Our classic carrot cake with cream cheese frosting is the only carrot cake recipe you’ll ever need. It’s decadent, moist and packed with raisins, nuts, and flavor in every single bite.

The Backstory: Let’s be honest: classic carrot cake with cream cheese frosting is one of those rich, decadent, not-for-diet-days desserts. How can something based on carrots be so indulgent? Story of my life, LOL. This recipe is truly one of those foolproof, go-to desserts that I have used year after year when I want to make a showstopper cake to impress a crowd.  The recipe comes from (now stay with me) the mother of ex-fiance 1.0, who passed away (the fiance, sadly, many, many years after we called it off).  His mother was a big macher in the Sisterhood in the Akron, Ohio community and she had troves (and I mean troves) of recipes, gorgeous china that would make Tiffany & Co jealous, jewelry, and other amazing things that a girly-girl like me loved to look at. And she loved to show it all to me. More of the Backstory after the recipe

Classic Carrot Cake with Cream Cheese Frosting

Rich, decadent and truly an indulgent treat, this carrot cake is a showstopper dessert. Serve topped with small wedges of pineapple or crushed pecans for a beautiful decorative touch.
Course Desserts
Cuisine American
Prep Time 20 minutes
Cook Time 40 minutes
Total Time 1 hour
Servings 8 slices

Ingredients

For the Cake

  • 2 cups all-purpose flour
  • 2 cups granulated sugar
  • 2 tsp. baking soda
  • 2 tsp. baking powder
  • 2 tsp. ground cinnamon
  • 1 tsp. ground cloves
  • 1 tsp. ground nutmeg
  • 1 tsp. ground allspice
  • 3/4 tsp. Kosher salt
  • 1 cup canola oil
  • 4 large eggs
  • 3 cups grated carrots
  • 1 cup shredded coconut sweetened or unsweetened
  • 1/2 cup diced fresh pineapple canned is fine, well-drained
  • 1/2 cup golden rasins
  • 1 cup coarsely chopped pecans or walnuts

For the Frosting

  • 1 8 oz. block of cream cheese, room temperature do not soften in microwave
  • 1 stick unsalted butter, at room temperature do not soften in microwave
  • 4 cups confectioner's sugar
  • 2 tsp. pure vanilla extract

Instructions

  1. In an electric mixture fitted with paddle attachment, cream together butter and cream cheese until smooth.
  2. Add sugar on low speed, one cup at a time, until smooth and creamy. Add vanilla.

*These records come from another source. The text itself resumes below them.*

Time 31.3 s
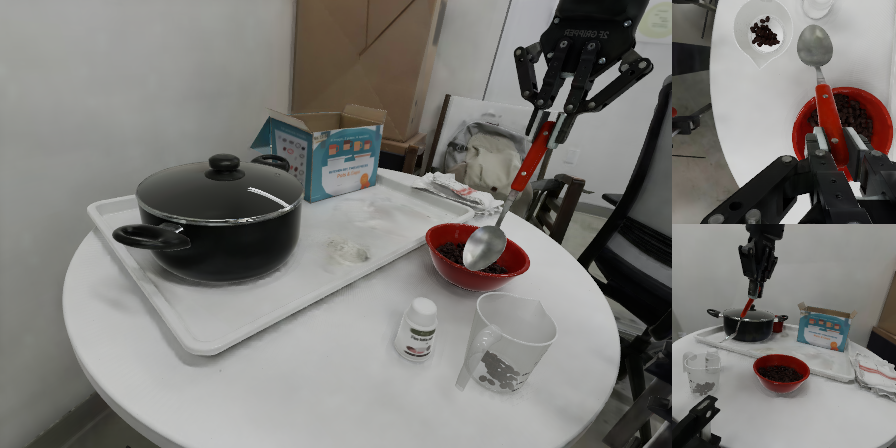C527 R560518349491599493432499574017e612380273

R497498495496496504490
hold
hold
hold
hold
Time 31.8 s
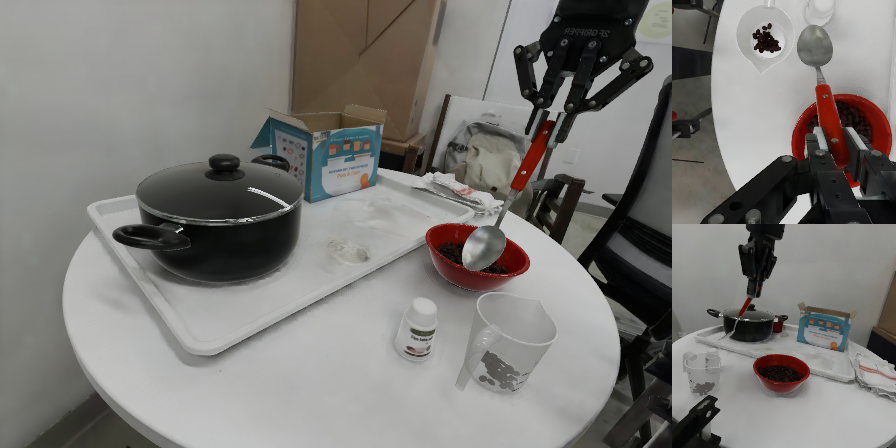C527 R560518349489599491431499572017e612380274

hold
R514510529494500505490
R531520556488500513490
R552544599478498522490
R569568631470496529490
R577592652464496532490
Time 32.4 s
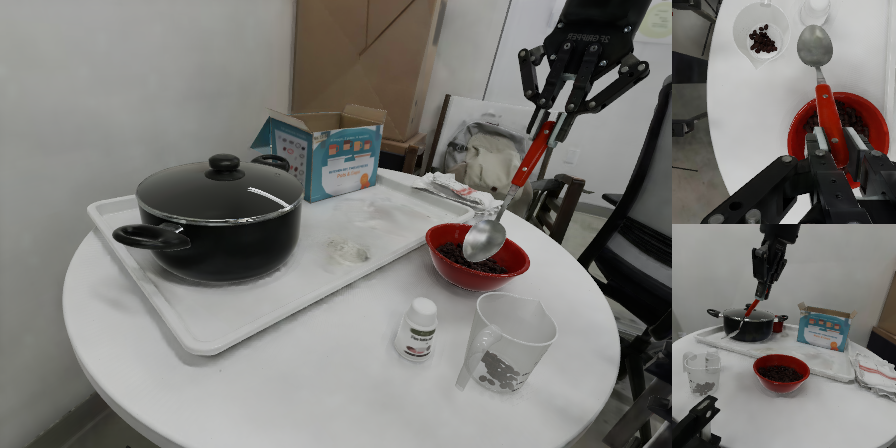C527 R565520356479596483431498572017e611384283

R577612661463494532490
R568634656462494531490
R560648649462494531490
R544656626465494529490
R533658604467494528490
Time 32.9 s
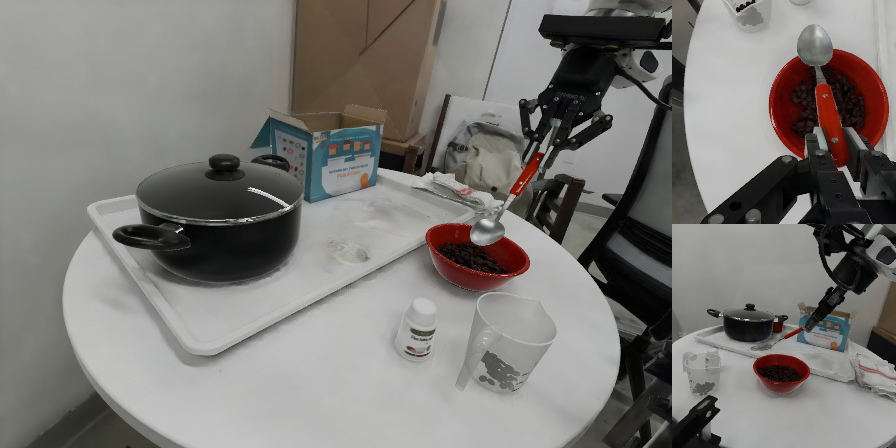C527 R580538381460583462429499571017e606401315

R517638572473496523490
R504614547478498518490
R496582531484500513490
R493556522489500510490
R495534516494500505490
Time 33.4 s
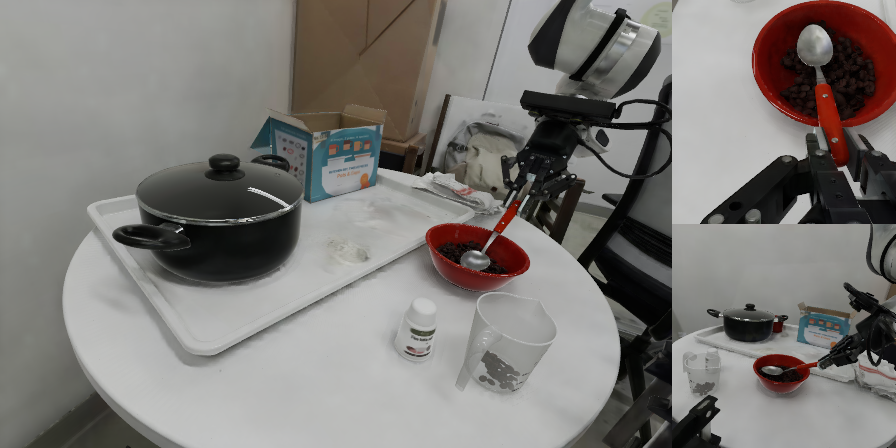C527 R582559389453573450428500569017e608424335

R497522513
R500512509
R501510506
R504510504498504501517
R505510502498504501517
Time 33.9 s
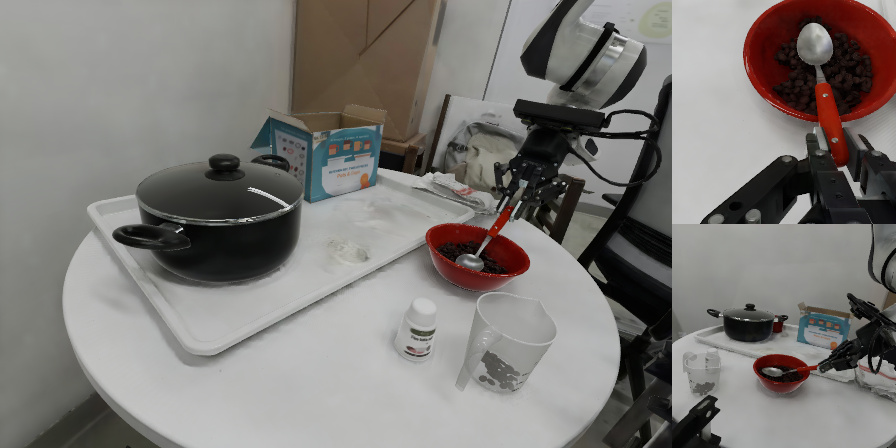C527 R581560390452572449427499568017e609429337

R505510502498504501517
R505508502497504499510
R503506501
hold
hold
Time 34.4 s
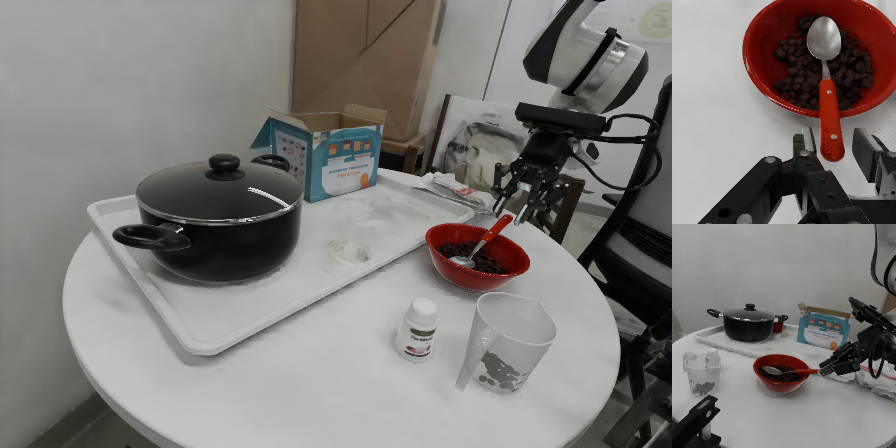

…The Backstory continues: The thing is: she used and cared about none of these things. She didn’t cook, didn’t entertain (and she had the most amazing house–to die for! ack!), so all of those beautiful dishes (and girls, she had plates and chargers and sterling pieces that could have set a table for 40), just sat in a butler’s pantry that was bigger than the house I now live in; and all that jewelry just sat in a box.

This killed me!

Carol knew how much I loved china and table setting pieces and so every time Aaron and I would visit, she would take me into the butler’s pantry (seriously, this was a room all to its own) and let me go hog wild. There were enormous dinner plates that looked like something out of a White House State dinner in the most gorgeous sapphire blue and gold; Limoges china for 24 (who has Limoges place settings for 24?!), row upon row of magnificent silver tongs, tea bag dippers, serving spoons that were at least two feet long, individual sterling salt and pepper shakers for 24 (!), and on and on.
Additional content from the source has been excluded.